Savor the delightful flavors of **Low Carb Bulgur Pilaf**, a creative twist on the classic dish that swaps bulgur for nutrient-packed cauliflower rice. This vibrant recipe combines finely riced cauliflower with sautéed onions, garlic, and colorful veggies like red bell pepper and zucchini, all simmered in a rich tomato and broth base seasoned with cumin, salt, and pepper. Ready in under 35 minutes, this keto-friendly and gluten-free pilaf is a guilt-free powerhouse of flavor and texture that's perfect as a wholesome side dish or a light main course. Topped with fresh parsley for a burst of herbal freshness, this dish is as visually appealing as it is satisfying. Add this **low-carb vegetable recipe** to your mealtime rotation and enjoy a healthy alternative packed with bold taste!
Begin by preparing the cauliflower rice if not using pre-riced cauliflower. Remove the leaves and cut the cauliflower into medium-sized florets. Using a food processor, pulse the florets until they resemble the texture of rice. Set aside.
Heat the olive oil in a large skillet over medium heat.
Add the finely chopped onion to the skillet and sauté for about 3-4 minutes until translucent.
Stir in the minced garlic and cook for another minute until fragrant.
Add the diced red bell pepper and zucchini to the skillet, cooking for another 5 minutes, stirring occasionally.

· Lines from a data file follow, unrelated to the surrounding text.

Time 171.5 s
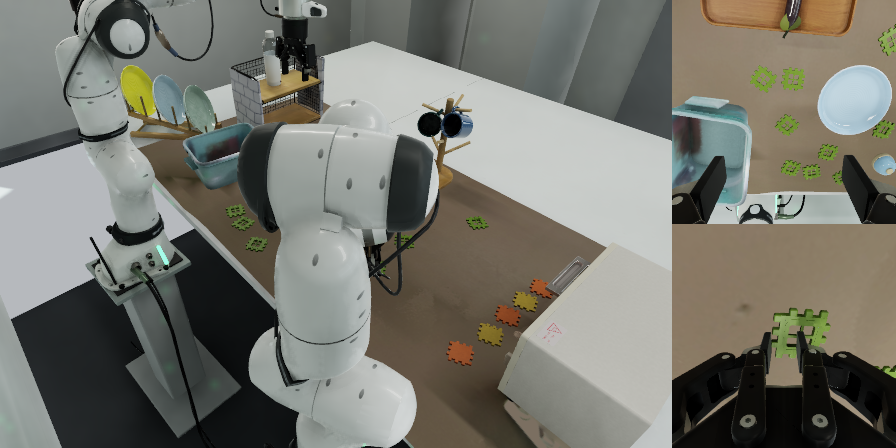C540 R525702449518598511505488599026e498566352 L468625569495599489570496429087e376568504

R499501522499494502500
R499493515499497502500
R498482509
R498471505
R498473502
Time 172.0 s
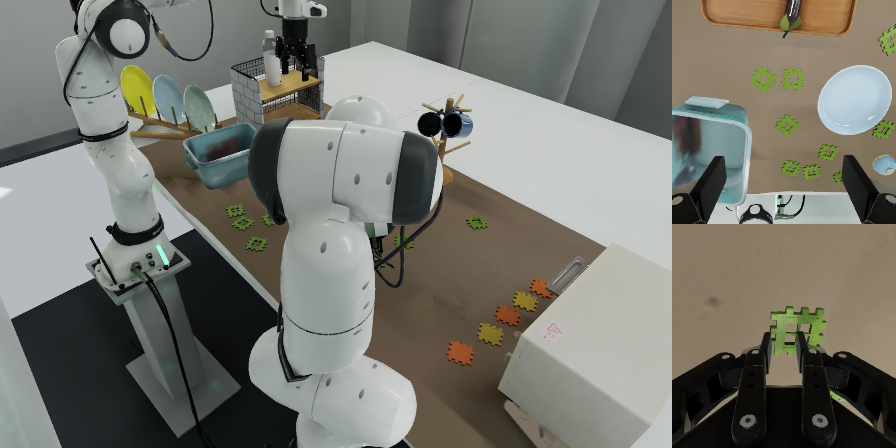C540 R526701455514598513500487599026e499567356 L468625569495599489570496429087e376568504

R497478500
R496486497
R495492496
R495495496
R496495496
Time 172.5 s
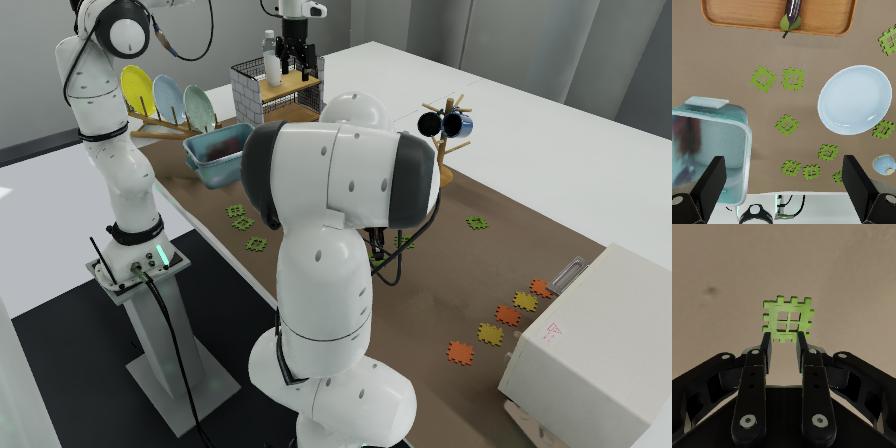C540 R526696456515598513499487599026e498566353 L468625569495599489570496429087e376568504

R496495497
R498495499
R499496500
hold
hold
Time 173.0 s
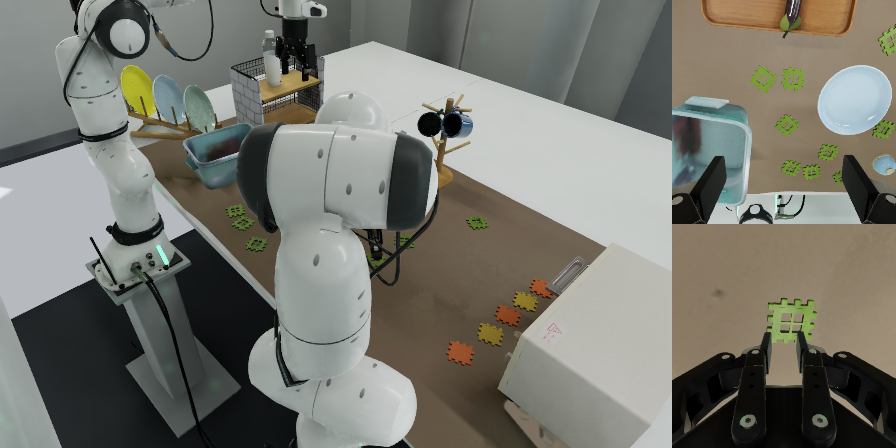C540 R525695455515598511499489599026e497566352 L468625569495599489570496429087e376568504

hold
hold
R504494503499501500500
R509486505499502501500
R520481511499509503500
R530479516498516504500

Mix in the tomato paste, ensuring it’s well integrated with the sautéed vegetables.
Pour in the chicken or vegetable broth and bring the mixture to a gentle simmer.
Add the riced cauliflower to the skillet, stirring well to combine all ingredients.
Season the pilaf with salt, black pepper, and ground cumin.
Cover the skillet and let the pilaf cook for about 8-10 minutes, or until the cauliflower is tender and has absorbed most of the liquid.
Remove from heat and let it sit for a few minutes.
Garnish the pilaf with freshly chopped parsley before serving.
Serve the Low Carb Bulgur Pilaf warm as a side dish or a light main course.
Calories |
616 | ||
|---|---|---|---|
% Daily Value* |
|||
| Total Fat | 32.6 g | 42% | |
| Saturated Fat | 5.5 g | 28% | |
| Polyunsaturated Fat | 2.7 g | ||
| Cholesterol | 0 mg | 0% | |
| Sodium | 2346 mg | 102% | |
| Total Carbohydrate | 72.1 g | 26% | |
| Dietary Fiber | 24.4 g | 87% | |
| Total Sugars | 31.2 g | ||
| Protein | 24.8 g | 50% | |
| Vitamin D | 0.0 mcg | 0% | |
| Calcium | 405 mg | 31% | |
| Iron | 10.0 mg | 56% | |
| Potassium | 3914 mg | 83% | |
*The % Daily Value tells you how much a nutrient in a serving of food contributes to a daily diet. 2,000 calories a day is used for general nutrition advice.